Internet access for all will be determined by the cost of access. The last barrier to access is the “last mile”.
And this brings up a story…
A year ago, the City of San Francisco had a problem. They wanted to deploy broadband access to one of the housing developments that the San Francisco Housing Authority runs. The Alice Griffith (aka Double Rock) housing development is located in the south east corner of the city. Many of San Francisco’s housing developments are down there such as Hunter’s View, Hunters’s Point West and Sunnydale.
In the extreme south/east corner of San Francisco where Alice Griffith is, there is only one broadband provider, Comcast. They really were not that interested in helping this project out as they already have a contract with the city to provide cable to the housing development as part of their franchise. The other San Francisco broadband provider is AT&T (aka, Pacific Telephone and Telegraph, Pacific Bell, SBC). AT&T did not install DSL in this area. With that, in order to get broadband to Alice Griffith, San Francisco was about to ink a deal with AT&T for two DS-1 connections that would give Alice Griffith 3Mb/s for $1,300 a month(1). You would think that since Pacific Bell’s original corporate office was located in San Francisco that AT&T would have some interest in helping out 3 Mb/s of broadband. Nope. They wanted the bucks.
Right now, wholesale broadband costs anywhere from $10 a month per megabit to say $100 a month. At my company we get it on the cheaper end of that range. With the assumption that AT&T needs to cover say $30 a month for the wholesale cost of 3 Mb/s, that leave a tidy profit of $1,270 per month.
Ok, we need to count in the cost of the copper to Alice Griffith. AT&T typically charges about $12 or so a month for each copper pair to DSL providers. Two DS1s will take either two pairs or four pairs depending on the technology AT&T is using to transport it (HDSL vs. standard DS1). Right now AT&T use 1 pair for DS1. So assuming that AT&T makes zero profit off of the $12 a month they are charging DSL providers (yeah, right), then the cost for the copper is $24 a month. Ok, $1,270 – $24 leaves around $1,246 net profit.
How can AT&T charge this? Simply there is no competition.
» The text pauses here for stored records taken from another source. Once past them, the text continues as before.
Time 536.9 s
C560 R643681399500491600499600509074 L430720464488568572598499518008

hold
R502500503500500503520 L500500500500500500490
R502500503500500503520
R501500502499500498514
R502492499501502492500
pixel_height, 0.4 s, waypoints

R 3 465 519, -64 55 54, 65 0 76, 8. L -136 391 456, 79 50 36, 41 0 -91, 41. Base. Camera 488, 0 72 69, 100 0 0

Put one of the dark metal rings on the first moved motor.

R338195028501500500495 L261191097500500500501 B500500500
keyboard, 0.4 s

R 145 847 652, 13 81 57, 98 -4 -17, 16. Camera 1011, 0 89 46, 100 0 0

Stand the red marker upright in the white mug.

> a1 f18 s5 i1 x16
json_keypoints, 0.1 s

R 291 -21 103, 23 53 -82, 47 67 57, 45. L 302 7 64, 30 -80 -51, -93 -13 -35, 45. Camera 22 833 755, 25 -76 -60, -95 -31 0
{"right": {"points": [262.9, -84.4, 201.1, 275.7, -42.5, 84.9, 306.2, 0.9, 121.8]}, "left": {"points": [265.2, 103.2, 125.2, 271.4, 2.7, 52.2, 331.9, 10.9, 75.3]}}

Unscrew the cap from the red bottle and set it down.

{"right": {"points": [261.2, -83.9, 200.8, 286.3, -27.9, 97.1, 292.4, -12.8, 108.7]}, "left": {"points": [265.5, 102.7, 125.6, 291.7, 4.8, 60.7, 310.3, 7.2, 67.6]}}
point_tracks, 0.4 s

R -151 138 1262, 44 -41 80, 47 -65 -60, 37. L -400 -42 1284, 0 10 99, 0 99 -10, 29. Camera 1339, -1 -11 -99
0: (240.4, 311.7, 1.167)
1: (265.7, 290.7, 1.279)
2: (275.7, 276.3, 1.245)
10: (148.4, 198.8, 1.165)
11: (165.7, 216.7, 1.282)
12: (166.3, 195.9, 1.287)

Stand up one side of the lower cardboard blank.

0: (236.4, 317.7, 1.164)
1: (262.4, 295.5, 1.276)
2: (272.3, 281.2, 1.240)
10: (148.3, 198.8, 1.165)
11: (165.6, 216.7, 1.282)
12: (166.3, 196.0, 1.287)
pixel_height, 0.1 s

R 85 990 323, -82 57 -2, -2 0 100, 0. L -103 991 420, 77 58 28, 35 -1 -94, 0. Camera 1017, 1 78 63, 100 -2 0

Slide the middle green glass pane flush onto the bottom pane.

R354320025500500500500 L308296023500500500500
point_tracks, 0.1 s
When we at TLGnet (San Francisco’s first ISP) first started out in 1990, we were paying $5,000 a month to UUnet for bandwidth via a DS1. Of course we had to pay for the DS1 to get it to us. That was about $500 a month. Since then, bandwidth is in the $20 a Mb/s per month range and DS1 costs are exactly the same. The last mile cost in 1990 was 9.1% of the total costs. Now it is about 87% of the total costs (assuming say $100 for the bandwidth and $650 for the DS1).
Wholesale bandwidth has plenty of competition from folks like AT&T, MFN, MCI, Savis, Level3, XO, Global Crossing, among other “tier one” providers and have dropped bandwidth prices to about 3% of what it cost us in 1990. Like San Francisco, last mile providers have no competition and have not changed their pricing at all. The various telecom acts to reform this has very little if any impact for the end user.
It was interesting that even Comcast didn’t try to make a buck here. They just said no. If you counted on at least two providers providing competition, you would be disappointed.
On the next rant, I am going to look back in San Francisco history for precedents to this issue.
(1) It so happens my ISP is 4 blocks away from Alice Griffith and we put in a 5.8GHz radio link to it. Now they have 50Mb/s of free access as opposed to the 3 Mb/s that they would have had to pay $1,300 a month for.